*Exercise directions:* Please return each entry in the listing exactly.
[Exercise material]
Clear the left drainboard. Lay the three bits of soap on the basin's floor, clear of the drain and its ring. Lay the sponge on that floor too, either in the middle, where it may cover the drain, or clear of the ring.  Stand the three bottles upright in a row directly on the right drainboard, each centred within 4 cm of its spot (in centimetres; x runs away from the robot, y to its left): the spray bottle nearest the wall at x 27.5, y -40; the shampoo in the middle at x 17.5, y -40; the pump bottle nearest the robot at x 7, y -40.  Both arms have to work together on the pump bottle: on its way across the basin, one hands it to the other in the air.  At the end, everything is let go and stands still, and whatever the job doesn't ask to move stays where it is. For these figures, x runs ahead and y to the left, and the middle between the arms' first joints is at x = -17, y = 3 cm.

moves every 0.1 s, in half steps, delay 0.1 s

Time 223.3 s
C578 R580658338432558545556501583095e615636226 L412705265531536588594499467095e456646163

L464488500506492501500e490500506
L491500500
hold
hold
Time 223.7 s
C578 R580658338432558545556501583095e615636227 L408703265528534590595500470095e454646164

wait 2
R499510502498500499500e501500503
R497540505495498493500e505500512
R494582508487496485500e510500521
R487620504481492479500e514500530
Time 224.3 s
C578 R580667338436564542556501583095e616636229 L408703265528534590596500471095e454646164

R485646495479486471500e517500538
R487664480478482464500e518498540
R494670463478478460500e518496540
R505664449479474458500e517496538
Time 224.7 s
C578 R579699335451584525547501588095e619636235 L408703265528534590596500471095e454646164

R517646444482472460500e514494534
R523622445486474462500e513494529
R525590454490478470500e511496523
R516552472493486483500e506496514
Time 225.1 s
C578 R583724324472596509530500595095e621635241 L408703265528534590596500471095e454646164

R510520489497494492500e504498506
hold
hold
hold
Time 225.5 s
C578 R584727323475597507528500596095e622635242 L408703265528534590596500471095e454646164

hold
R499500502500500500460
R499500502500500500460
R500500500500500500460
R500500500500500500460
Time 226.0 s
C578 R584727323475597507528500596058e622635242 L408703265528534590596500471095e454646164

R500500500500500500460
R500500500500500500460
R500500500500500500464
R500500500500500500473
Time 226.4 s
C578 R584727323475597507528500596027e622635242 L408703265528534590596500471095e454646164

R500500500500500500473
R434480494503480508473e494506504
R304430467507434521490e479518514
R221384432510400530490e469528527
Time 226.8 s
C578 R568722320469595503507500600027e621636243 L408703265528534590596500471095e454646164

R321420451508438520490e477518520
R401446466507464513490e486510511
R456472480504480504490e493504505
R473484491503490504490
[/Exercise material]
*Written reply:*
Clear the left drainboard. Lay the three bits of soap on the basin's floor, clear of the drain and its ring. Lay the sponge on that floor too, either in the middle, where it may cover the drain, or clear of the ring.  Stand the three bottles upright in a row directly on the right drainboard, each centred within 4 cm of its spot (in centimetres; x runs away from the robot, y to its left): the spray bottle nearest the wall at x 27.5, y -40; the shampoo in the middle at x 17.5, y -40; the pump bottle nearest the robot at x 7, y -40.  Both arms have to work together on the pump bottle: on its way across the basin, one hands it to the other in the air.  At the end, everything is let go and stands still, and whatever the job doesn't ask to move stays where it is. For these figures, x runs ahead and y to the left, and the middle between the arms' first joints is at x = -17, y = 3 cm.

moves every 0.1 s, in half steps, delay 0.1 s

Time 223.3 s
C578 R580658338432558545556501583095e615636226 L412705265531536588594499467095e456646163

L464488500506492501500e490500506
L491500500
hold
hold
Time 223.7 s
C578 R580658338432558545556501583095e615636227 L408703265528534590595500470095e454646164

wait 2
R499510502498500499500e501500503
R497540505495498493500e505500512
R494582508487496485500e510500521
R487620504481492479500e514500530
Time 224.3 s
C578 R580667338436564542556501583095e616636229 L408703265528534590596500471095e454646164

R485646495479486471500e517500538
R487664480478482464500e518498540
R494670463478478460500e518496540
R505664449479474458500e517496538
Time 224.7 s
C578 R579699335451584525547501588095e619636235 L408703265528534590596500471095e454646164

R517646444482472460500e514494534
R523622445486474462500e513494529
R525590454490478470500e511496523
R516552472493486483500e506496514
Time 225.1 s
C578 R583724324472596509530500595095e621635241 L408703265528534590596500471095e454646164

R510520489497494492500e504498506
hold
hold
hold
Time 225.5 s
C578 R584727323475597507528500596095e622635242 L408703265528534590596500471095e454646164

hold
R499500502500500500460
R499500502500500500460
R500500500500500500460
R500500500500500500460
Time 226.0 s
C578 R584727323475597507528500596058e622635242 L408703265528534590596500471095e454646164

R500500500500500500460
R500500500500500500460
R500500500500500500464
R500500500500500500473
Time 226.4 s
C578 R584727323475597507528500596027e622635242 L408703265528534590596500471095e454646164

R500500500500500500473
R434480494503480508473e494506504
R304430467507434521490e479518514
R221384432510400530490e469528527
Time 226.8 s
C578 R568722320469595503507500600027e621636243 L408703265528534590596500471095e454646164

R321420451508438520490e477518520
R401446466507464513490e486510511
R456472480504480504490e493504505
R473484491503490504490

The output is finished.